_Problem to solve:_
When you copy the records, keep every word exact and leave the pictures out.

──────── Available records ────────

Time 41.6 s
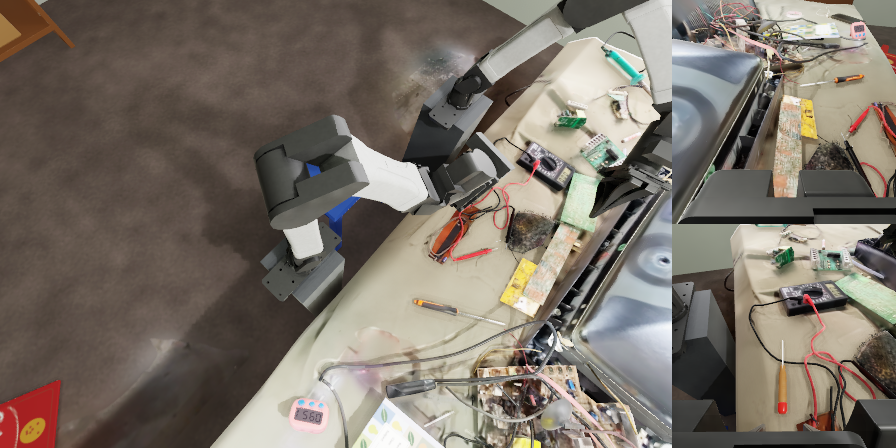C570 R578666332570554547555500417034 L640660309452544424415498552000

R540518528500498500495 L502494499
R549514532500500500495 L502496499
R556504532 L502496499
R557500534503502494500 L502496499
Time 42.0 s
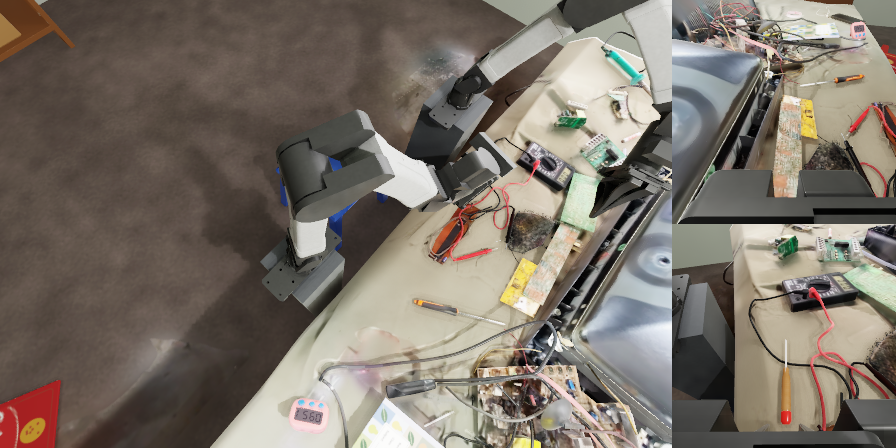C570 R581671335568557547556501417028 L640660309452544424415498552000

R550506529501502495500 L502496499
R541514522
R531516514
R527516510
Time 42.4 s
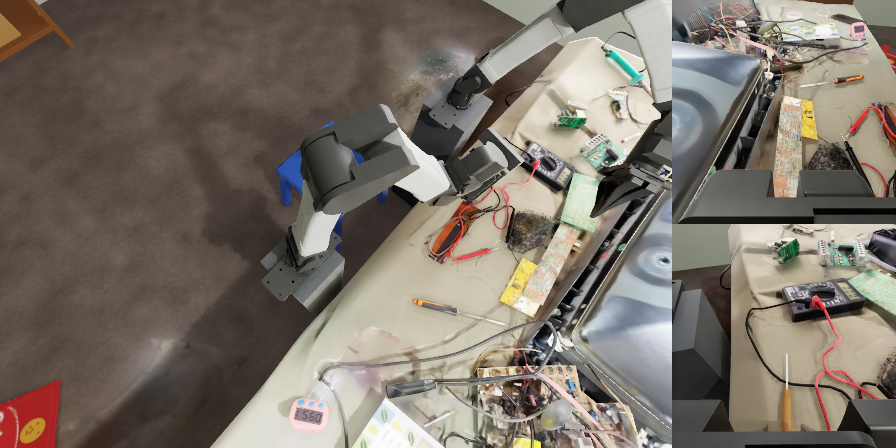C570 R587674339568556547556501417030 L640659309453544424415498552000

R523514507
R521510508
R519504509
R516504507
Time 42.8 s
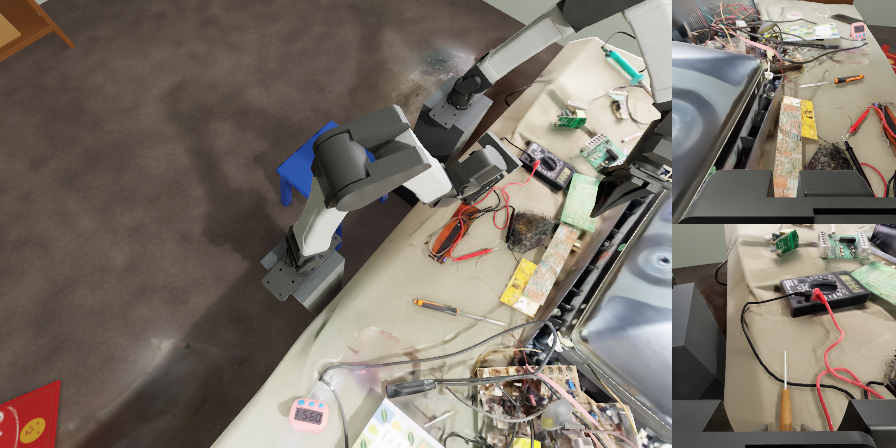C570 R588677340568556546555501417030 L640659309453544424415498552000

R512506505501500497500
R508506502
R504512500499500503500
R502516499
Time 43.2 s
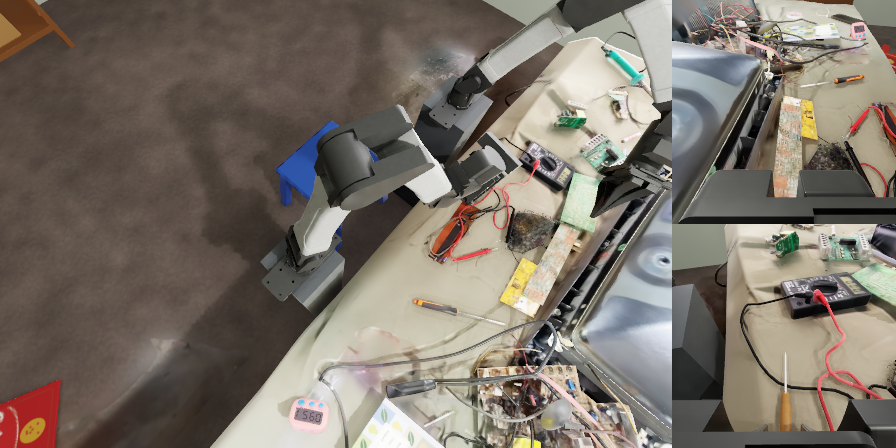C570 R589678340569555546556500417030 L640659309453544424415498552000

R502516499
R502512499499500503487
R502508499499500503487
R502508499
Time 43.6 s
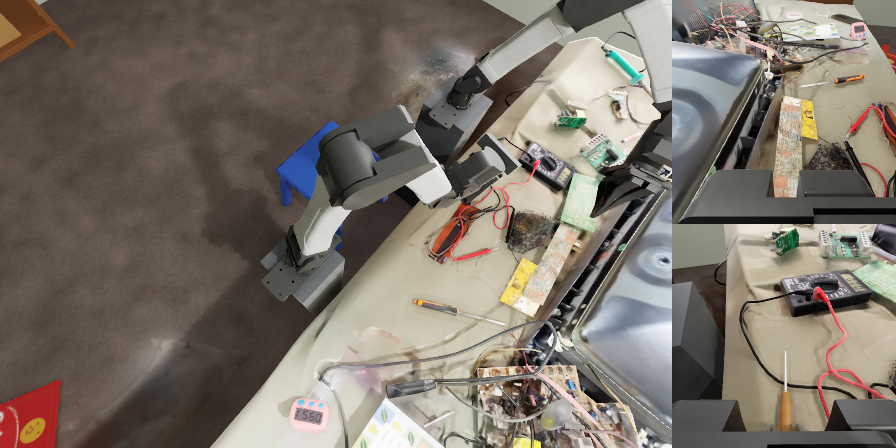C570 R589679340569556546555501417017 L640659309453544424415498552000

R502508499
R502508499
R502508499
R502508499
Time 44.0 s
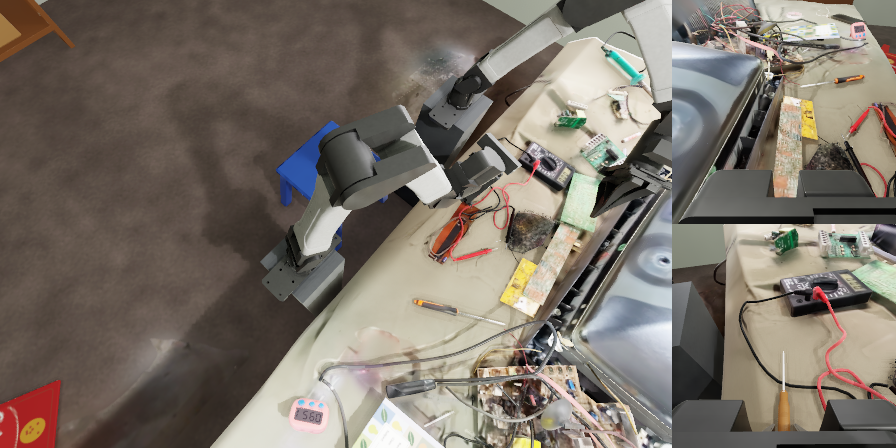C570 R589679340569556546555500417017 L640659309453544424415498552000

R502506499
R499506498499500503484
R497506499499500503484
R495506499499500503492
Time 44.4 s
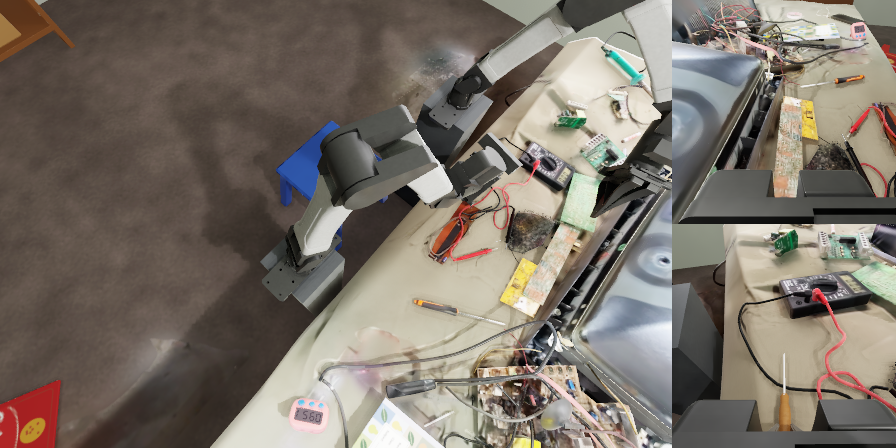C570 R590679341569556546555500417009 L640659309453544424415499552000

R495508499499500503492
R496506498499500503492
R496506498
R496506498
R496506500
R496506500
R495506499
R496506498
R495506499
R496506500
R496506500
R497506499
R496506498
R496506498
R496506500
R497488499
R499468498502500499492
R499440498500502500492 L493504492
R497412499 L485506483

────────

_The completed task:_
Time 41.6 s
C570 R578666332570554547555500417034 L640660309452544424415498552000

R540518528500498500495 L502494499
R549514532500500500495 L502496499
R556504532 L502496499
R557500534503502494500 L502496499
Time 42.0 s
C570 R581671335568557547556501417028 L640660309452544424415498552000

R550506529501502495500 L502496499
R541514522
R531516514
R527516510
Time 42.4 s
C570 R587674339568556547556501417030 L640659309453544424415498552000

R523514507
R521510508
R519504509
R516504507
Time 42.8 s
C570 R588677340568556546555501417030 L640659309453544424415498552000

R512506505501500497500
R508506502
R504512500499500503500
R502516499
Time 43.2 s
C570 R589678340569555546556500417030 L640659309453544424415498552000

R502516499
R502512499499500503487
R502508499499500503487
R502508499
Time 43.6 s
C570 R589679340569556546555501417017 L640659309453544424415498552000

R502508499
R502508499
R502508499
R502508499
Time 44.0 s
C570 R589679340569556546555500417017 L640659309453544424415498552000

R502506499
R499506498499500503484
R497506499499500503484
R495506499499500503492
Time 44.4 s
C570 R590679341569556546555500417009 L640659309453544424415499552000

R495508499499500503492
R496506498499500503492
R496506498
R496506498
R496506500
R496506500
R495506499
R496506498
R495506499
R496506500
R496506500
R497506499
R496506498
R496506498
R496506500
R497488499
R499468498502500499492
R499440498500502500492 L493504492
R497412499 L485506483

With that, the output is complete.